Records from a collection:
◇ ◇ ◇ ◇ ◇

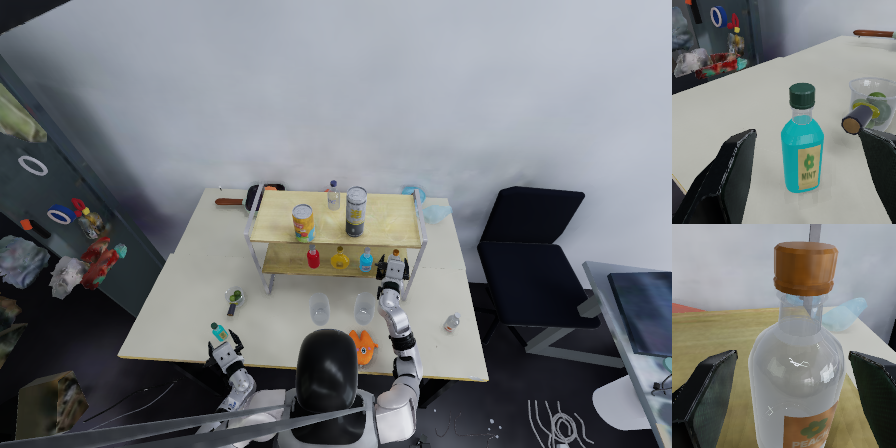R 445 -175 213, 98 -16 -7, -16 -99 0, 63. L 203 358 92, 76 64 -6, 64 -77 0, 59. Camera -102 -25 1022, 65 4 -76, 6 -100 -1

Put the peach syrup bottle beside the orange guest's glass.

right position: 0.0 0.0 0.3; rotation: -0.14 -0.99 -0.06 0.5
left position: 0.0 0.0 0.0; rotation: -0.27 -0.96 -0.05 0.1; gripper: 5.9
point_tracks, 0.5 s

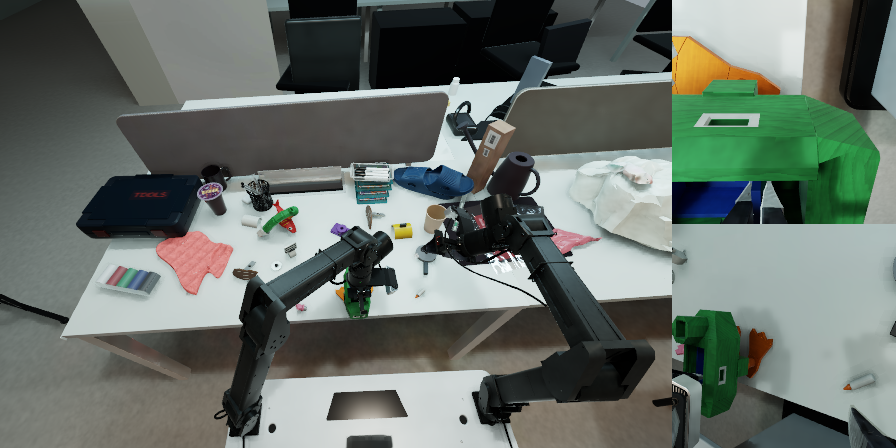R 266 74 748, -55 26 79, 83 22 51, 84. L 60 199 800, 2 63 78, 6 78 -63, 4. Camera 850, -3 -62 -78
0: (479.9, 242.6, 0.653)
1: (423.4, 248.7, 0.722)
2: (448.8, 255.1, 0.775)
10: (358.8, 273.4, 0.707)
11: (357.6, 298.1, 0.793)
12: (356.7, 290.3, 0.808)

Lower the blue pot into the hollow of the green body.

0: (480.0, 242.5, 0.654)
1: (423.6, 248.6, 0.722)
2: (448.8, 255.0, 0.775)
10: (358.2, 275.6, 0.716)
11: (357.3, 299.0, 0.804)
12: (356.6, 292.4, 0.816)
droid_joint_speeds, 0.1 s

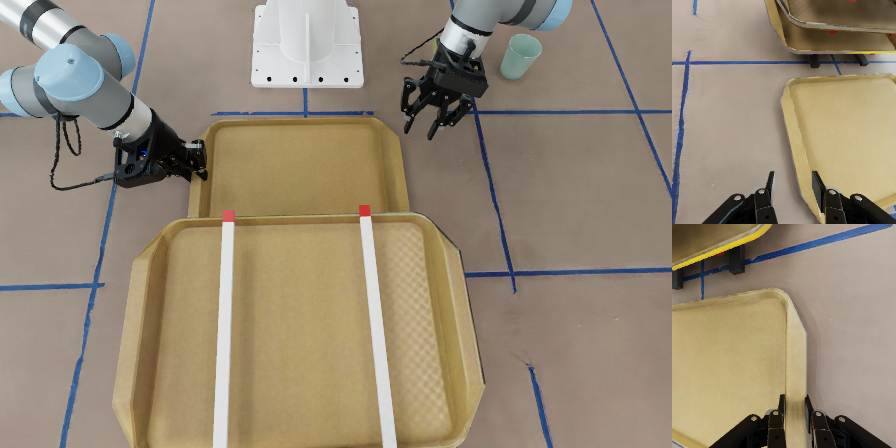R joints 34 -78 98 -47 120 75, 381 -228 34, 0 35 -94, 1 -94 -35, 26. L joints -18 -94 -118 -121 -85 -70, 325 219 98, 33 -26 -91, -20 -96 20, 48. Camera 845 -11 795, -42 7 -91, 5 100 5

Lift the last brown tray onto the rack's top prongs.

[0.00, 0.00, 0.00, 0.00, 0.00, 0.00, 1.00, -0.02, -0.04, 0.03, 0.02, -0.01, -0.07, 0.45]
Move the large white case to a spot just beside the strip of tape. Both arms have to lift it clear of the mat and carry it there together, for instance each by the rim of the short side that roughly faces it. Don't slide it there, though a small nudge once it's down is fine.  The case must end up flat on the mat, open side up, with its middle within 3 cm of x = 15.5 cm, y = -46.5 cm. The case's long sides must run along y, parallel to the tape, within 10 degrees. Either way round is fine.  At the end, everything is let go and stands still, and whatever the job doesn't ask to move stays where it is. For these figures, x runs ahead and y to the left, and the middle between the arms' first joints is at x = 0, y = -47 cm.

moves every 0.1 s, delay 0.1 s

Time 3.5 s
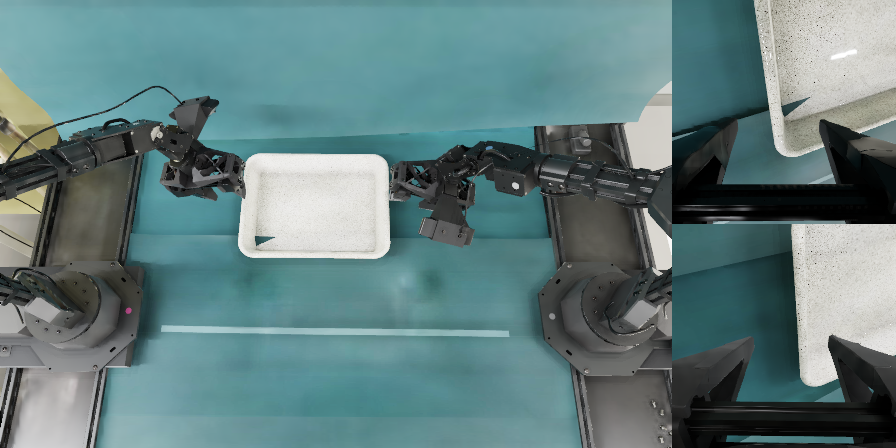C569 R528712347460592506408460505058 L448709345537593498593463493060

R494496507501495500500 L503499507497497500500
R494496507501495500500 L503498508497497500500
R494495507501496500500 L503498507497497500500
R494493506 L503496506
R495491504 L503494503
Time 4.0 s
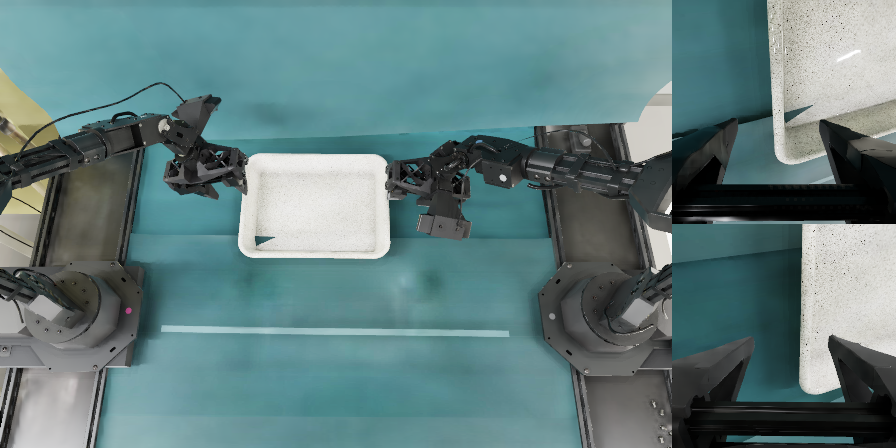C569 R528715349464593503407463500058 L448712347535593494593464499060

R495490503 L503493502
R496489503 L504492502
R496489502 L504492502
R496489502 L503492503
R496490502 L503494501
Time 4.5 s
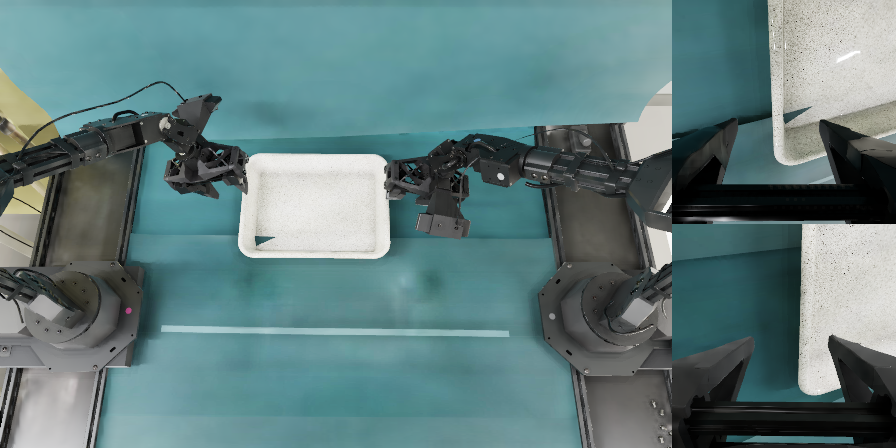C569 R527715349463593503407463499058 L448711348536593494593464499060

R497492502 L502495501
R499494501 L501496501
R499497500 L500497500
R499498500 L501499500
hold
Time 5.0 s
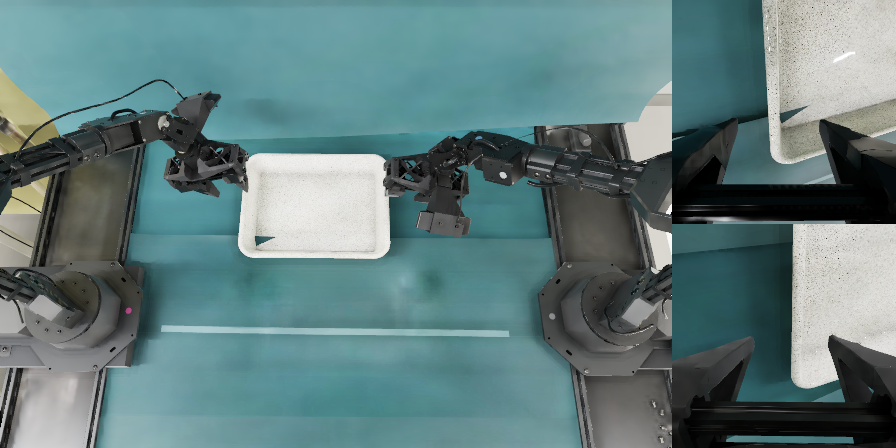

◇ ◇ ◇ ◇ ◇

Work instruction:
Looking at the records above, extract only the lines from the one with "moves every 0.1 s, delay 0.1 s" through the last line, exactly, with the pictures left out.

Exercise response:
moves every 0.1 s, delay 0.1 s

Time 3.5 s
C569 R528712347460592506408460505058 L448709345537593498593463493060

R494496507501495500500 L503499507497497500500
R494496507501495500500 L503498508497497500500
R494495507501496500500 L503498507497497500500
R494493506 L503496506
R495491504 L503494503
Time 4.0 s
C569 R528715349464593503407463500058 L448712347535593494593464499060

R495490503 L503493502
R496489503 L504492502
R496489502 L504492502
R496489502 L503492503
R496490502 L503494501
Time 4.5 s
C569 R527715349463593503407463499058 L448711348536593494593464499060

R497492502 L502495501
R499494501 L501496501
R499497500 L500497500
R499498500 L501499500
hold
Time 5.0 s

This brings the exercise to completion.